Dal 21 aprile  Ward sarà su Raiuno, voce cult narrante “e anche con una sorpresa in video”  per l’’Ulisse’ di Alberto Angela che si apre con una puntata sulla Roma Imperiale. ‘Full Monty’ il musical che interpretava al Sistina di Roma , è stato invece bloccato sul più bello dal Covid: “Siano fermi da tredici mesi e non c’è un minimo di programmazione” chiarisce, criticando la decisione, poi archiviata di riaprire cinema e teatri il 27 marzo: “E’ stata presa quando era già chiaro che a fine marzo la situazione pandemica sarebbe stata critica. Questa incompetenza a tutti i livelli mi fa più paura del virus stesso”.
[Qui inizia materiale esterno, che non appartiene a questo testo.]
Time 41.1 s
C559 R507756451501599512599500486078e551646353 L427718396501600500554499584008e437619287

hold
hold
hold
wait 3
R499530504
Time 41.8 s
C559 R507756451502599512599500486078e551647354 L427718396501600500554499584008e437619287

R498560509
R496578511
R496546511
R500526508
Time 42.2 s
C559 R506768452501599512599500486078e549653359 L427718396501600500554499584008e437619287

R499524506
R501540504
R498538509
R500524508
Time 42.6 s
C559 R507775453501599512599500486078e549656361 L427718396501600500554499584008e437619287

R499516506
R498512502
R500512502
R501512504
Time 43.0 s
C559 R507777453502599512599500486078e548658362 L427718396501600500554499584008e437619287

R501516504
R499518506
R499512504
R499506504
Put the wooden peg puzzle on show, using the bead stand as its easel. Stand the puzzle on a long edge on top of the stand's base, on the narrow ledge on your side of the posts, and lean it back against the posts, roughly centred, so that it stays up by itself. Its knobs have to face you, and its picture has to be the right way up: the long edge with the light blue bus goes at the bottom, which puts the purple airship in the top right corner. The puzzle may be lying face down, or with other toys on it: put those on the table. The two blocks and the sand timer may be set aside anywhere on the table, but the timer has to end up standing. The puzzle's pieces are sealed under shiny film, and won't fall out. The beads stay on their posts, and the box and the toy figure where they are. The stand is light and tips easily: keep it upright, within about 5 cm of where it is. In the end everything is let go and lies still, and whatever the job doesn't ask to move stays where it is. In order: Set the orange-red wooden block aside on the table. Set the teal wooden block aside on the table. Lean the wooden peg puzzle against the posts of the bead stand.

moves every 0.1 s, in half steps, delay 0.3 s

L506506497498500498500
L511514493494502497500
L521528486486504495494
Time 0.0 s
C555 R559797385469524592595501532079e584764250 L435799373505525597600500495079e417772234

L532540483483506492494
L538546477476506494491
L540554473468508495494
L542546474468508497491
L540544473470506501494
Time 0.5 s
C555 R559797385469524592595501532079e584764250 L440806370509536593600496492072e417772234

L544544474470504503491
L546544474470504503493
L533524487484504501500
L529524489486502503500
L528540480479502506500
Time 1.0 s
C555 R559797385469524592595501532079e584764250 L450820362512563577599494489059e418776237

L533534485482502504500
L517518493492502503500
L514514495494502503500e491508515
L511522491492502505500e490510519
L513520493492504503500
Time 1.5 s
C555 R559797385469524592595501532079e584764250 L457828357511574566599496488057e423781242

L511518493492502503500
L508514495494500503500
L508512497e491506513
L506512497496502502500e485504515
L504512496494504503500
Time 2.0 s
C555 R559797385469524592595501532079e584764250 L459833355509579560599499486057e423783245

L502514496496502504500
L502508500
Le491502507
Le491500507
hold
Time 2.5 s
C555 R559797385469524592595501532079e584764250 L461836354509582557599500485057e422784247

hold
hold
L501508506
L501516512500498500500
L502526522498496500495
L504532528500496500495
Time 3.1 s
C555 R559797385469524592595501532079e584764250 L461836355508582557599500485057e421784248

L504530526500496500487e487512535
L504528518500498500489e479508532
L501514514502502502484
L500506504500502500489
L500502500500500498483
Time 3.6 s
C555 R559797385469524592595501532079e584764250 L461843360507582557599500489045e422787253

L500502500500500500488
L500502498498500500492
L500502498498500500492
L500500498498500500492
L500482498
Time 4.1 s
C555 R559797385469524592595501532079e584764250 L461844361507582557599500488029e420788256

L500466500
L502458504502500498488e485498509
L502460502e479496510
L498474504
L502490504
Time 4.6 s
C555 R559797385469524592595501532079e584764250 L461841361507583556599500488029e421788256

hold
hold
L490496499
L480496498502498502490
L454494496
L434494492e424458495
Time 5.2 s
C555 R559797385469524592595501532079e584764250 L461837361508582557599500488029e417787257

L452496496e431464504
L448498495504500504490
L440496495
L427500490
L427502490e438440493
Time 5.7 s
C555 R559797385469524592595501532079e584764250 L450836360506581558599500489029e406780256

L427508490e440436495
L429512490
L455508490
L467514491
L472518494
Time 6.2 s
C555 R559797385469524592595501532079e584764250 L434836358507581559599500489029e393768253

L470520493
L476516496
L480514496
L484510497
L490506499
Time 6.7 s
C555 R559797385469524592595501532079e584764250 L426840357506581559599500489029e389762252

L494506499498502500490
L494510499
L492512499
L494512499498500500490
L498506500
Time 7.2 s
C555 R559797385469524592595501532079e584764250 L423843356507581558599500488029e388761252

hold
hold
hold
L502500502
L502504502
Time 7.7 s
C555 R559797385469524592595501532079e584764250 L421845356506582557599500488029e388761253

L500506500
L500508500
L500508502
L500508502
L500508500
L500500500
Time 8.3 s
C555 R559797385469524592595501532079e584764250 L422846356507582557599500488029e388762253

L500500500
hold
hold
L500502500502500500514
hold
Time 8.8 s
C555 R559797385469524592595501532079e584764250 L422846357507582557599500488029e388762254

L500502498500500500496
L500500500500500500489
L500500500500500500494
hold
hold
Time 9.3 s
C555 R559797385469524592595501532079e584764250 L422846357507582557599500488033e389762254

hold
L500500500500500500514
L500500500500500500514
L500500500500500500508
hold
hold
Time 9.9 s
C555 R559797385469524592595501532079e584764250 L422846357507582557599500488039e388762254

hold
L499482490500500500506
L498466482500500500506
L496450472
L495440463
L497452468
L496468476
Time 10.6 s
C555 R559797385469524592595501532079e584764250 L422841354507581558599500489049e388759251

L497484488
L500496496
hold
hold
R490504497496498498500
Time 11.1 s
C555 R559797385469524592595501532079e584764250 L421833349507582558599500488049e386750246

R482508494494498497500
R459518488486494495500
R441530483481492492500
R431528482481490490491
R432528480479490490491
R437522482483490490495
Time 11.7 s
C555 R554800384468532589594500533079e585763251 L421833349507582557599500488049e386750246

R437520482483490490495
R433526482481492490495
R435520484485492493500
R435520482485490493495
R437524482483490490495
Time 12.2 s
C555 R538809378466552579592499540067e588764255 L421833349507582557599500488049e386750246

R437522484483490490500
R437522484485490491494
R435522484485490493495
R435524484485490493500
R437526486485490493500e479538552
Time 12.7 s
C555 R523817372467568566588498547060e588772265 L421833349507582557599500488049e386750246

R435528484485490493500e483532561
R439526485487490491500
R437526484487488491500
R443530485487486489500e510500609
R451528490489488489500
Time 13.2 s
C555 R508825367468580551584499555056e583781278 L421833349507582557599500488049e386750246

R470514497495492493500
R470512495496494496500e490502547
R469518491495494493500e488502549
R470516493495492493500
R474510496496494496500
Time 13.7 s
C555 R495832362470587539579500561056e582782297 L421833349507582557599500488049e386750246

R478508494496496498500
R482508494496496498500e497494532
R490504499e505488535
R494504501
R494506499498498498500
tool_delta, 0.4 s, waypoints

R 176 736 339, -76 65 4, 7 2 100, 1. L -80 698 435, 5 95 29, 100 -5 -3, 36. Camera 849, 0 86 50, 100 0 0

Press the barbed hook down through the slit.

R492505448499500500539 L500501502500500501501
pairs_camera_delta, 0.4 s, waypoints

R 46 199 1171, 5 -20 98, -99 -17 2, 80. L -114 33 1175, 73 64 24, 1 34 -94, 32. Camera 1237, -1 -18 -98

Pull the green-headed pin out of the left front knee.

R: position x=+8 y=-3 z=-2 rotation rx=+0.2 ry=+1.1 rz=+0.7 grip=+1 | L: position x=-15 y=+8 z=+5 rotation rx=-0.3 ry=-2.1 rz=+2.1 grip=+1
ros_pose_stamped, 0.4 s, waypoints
Ward fa notare che il mondo dello spettacolo sta pagando un prezzo altissimo: “Per la prima volta nella storia una legge ha fermato il nostro lavoro e sono tanti quelli che hanno già finito i loro risparmi”. Se cinema e teatri sono chiusi anche il doppiaggio, precisa, non se la passa bene: “Le produzioni sono rallentate, si doppia il 25 per cento dei tempi pre-pandemia ed è tutto rallentato dai protocolli sanitari”.